What It Means Meatly’s funding marks a rare move from research to large‑scale manufacturing in the cultivated‑meat sector, where most firms remain in the laboratory phase. By targeting pet food, the startup sidesteps the higher regulatory hurdles that affect human‑grade products in the United States and leverages a market more open to novel protein sources.
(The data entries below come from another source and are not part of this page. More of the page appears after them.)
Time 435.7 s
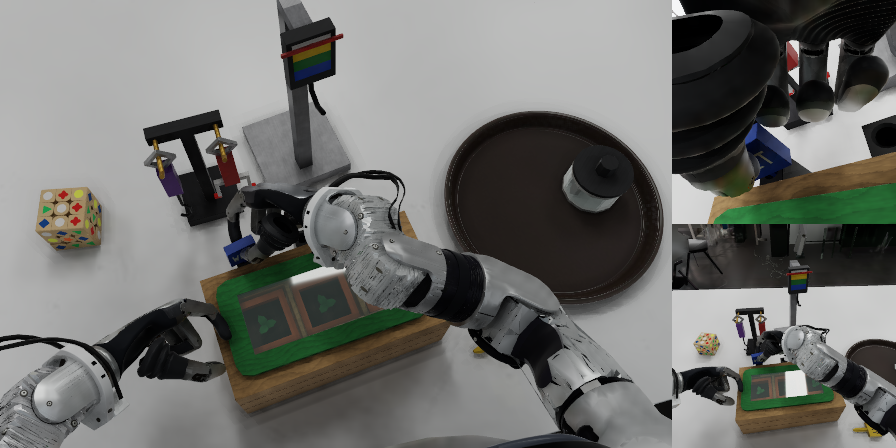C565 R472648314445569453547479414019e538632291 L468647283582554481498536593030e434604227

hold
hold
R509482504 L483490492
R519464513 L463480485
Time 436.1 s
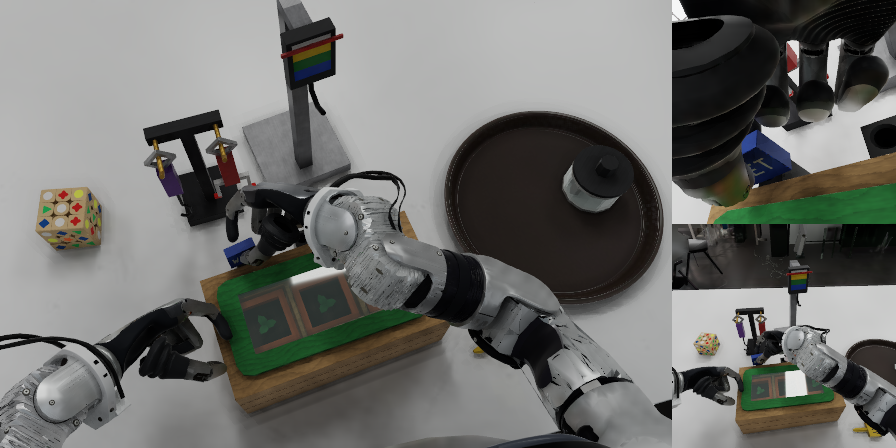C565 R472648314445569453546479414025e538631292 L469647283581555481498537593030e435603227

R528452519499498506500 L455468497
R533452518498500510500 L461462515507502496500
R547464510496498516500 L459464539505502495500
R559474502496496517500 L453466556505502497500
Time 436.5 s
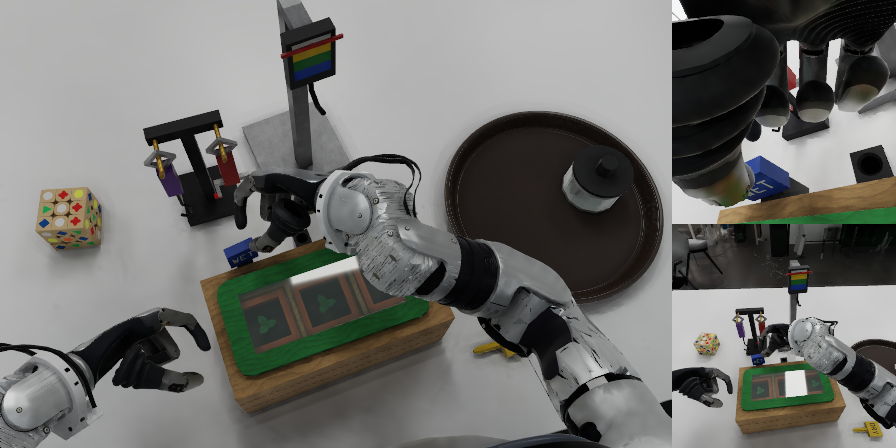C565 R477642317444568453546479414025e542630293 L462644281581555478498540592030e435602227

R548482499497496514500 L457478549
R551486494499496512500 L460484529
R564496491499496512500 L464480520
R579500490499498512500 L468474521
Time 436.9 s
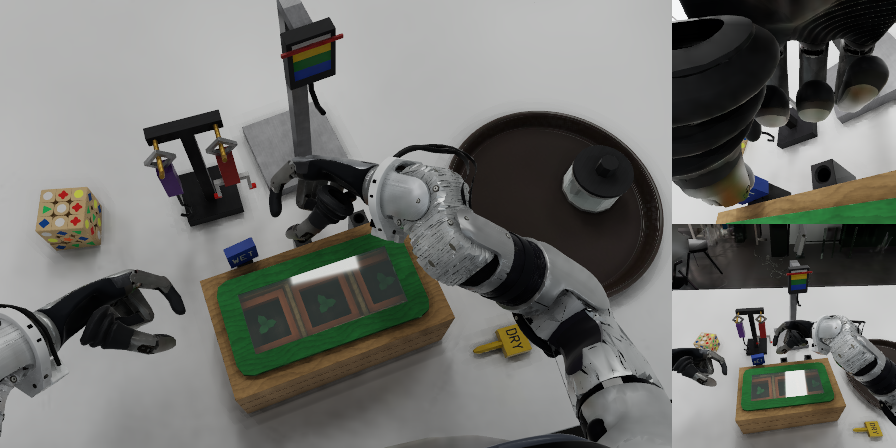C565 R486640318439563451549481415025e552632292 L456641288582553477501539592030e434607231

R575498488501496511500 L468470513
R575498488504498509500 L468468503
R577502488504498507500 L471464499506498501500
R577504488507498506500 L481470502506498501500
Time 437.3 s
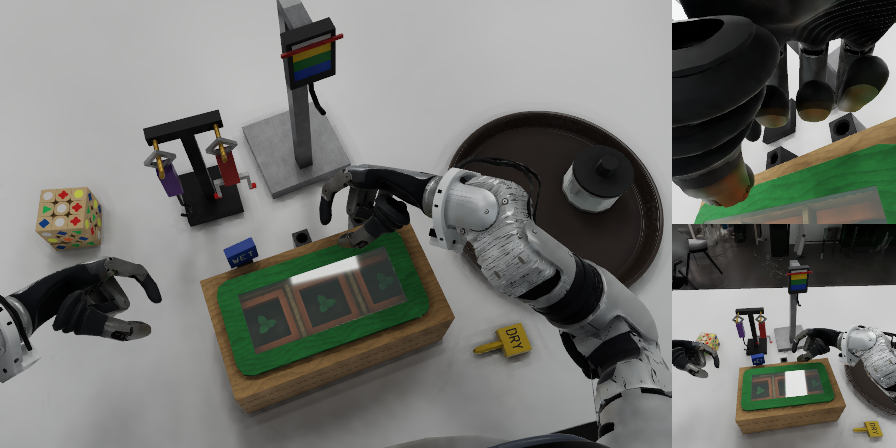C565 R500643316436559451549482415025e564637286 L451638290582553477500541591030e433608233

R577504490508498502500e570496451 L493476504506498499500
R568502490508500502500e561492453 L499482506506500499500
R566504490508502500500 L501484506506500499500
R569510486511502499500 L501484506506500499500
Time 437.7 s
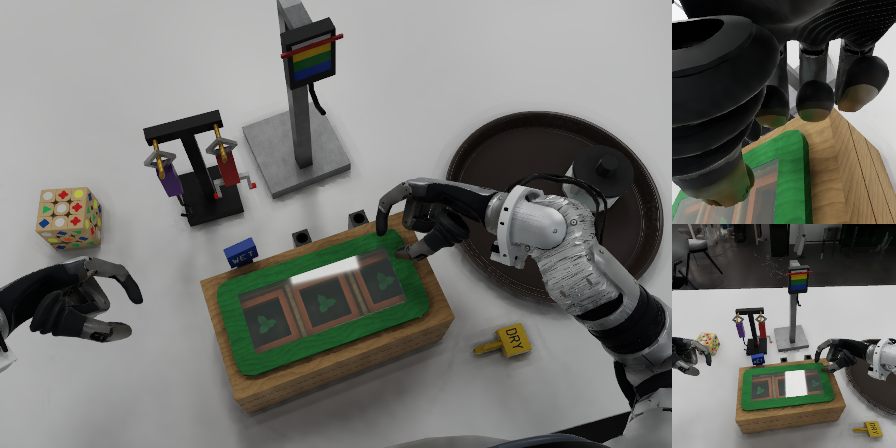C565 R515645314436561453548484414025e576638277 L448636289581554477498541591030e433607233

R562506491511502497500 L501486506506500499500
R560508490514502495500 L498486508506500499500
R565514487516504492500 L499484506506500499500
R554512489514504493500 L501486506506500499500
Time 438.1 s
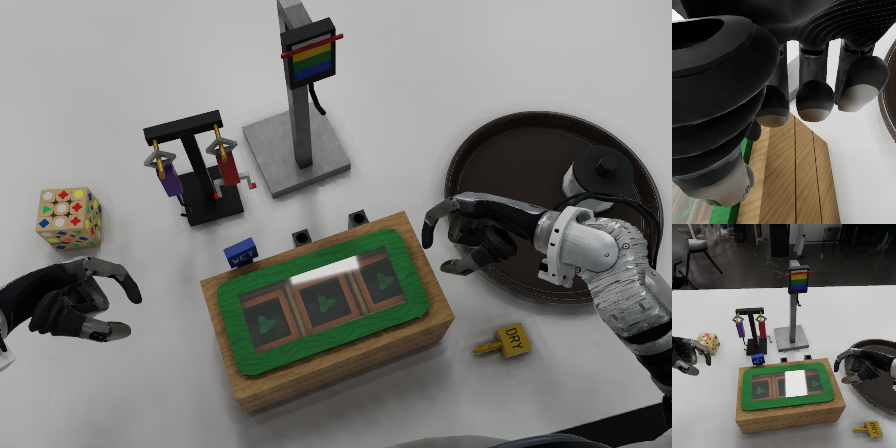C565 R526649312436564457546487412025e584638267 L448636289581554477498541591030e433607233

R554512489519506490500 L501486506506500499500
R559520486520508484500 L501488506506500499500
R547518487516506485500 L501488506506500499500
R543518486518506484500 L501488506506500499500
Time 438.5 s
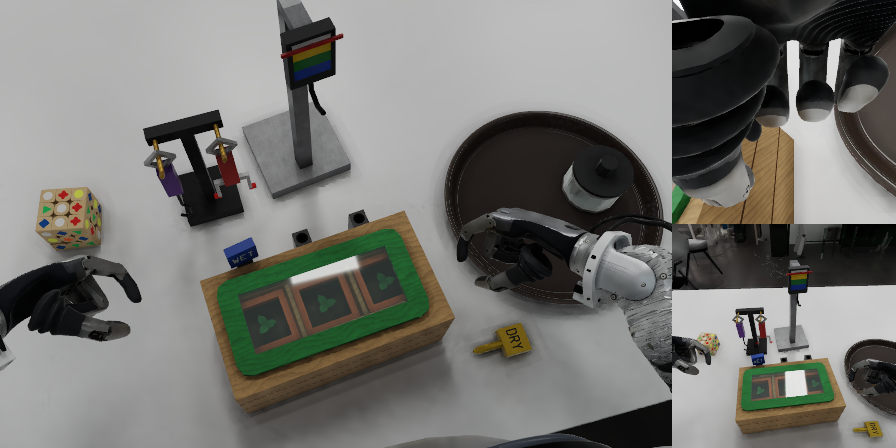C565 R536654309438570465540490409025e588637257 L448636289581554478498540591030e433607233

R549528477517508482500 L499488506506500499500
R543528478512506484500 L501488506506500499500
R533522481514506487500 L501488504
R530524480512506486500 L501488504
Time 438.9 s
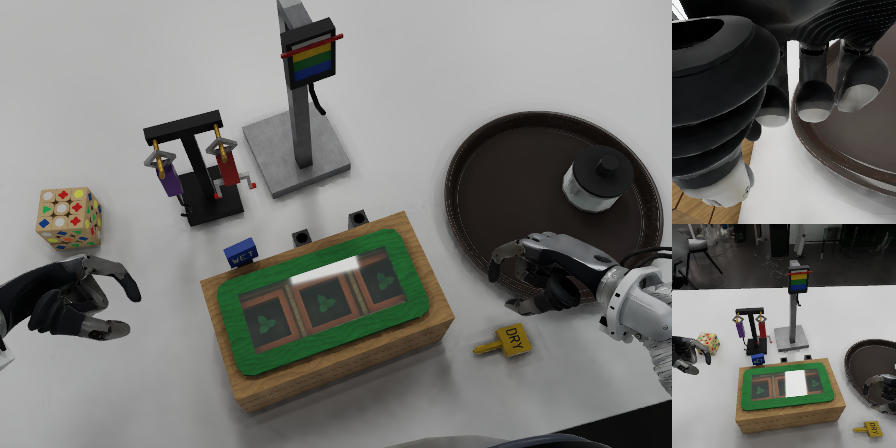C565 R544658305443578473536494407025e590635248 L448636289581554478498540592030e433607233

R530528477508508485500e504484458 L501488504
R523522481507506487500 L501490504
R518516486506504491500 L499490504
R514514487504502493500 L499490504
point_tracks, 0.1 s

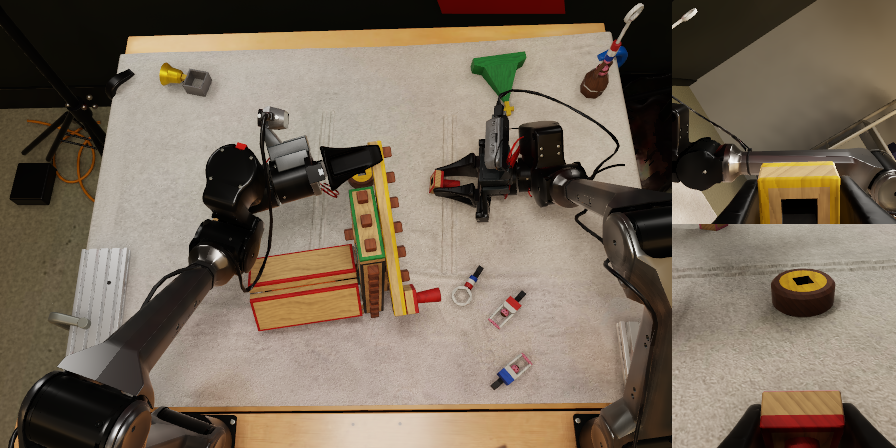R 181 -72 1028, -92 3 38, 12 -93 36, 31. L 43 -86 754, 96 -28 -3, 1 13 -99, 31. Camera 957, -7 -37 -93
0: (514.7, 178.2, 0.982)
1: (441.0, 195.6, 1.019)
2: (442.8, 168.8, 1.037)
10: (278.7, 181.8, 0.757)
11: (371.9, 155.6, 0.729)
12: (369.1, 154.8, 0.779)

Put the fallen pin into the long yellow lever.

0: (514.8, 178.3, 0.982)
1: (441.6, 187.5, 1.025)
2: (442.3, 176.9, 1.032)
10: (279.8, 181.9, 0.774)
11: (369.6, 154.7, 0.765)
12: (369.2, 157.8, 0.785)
The cost reductions in culture medium and bioreactor production suggest a pathway to price parity with conventional meat, a key barrier for broader adoption.
The new facility will enable continuous production of cultivated chicken, allowing Meatly to meet growing demand from pet‑food chains and potentially expand into other animal‑protein categories. Investors see the project as a foundation for a new protein category that could reshape supply chains across Europe.
What to watch next Monitor the plant’s commissioning schedule and the first commercial pet‑food launches slated for 2027, as they will signal whether cultivated meat can achieve scale and cost competitiveness in a real‑world market.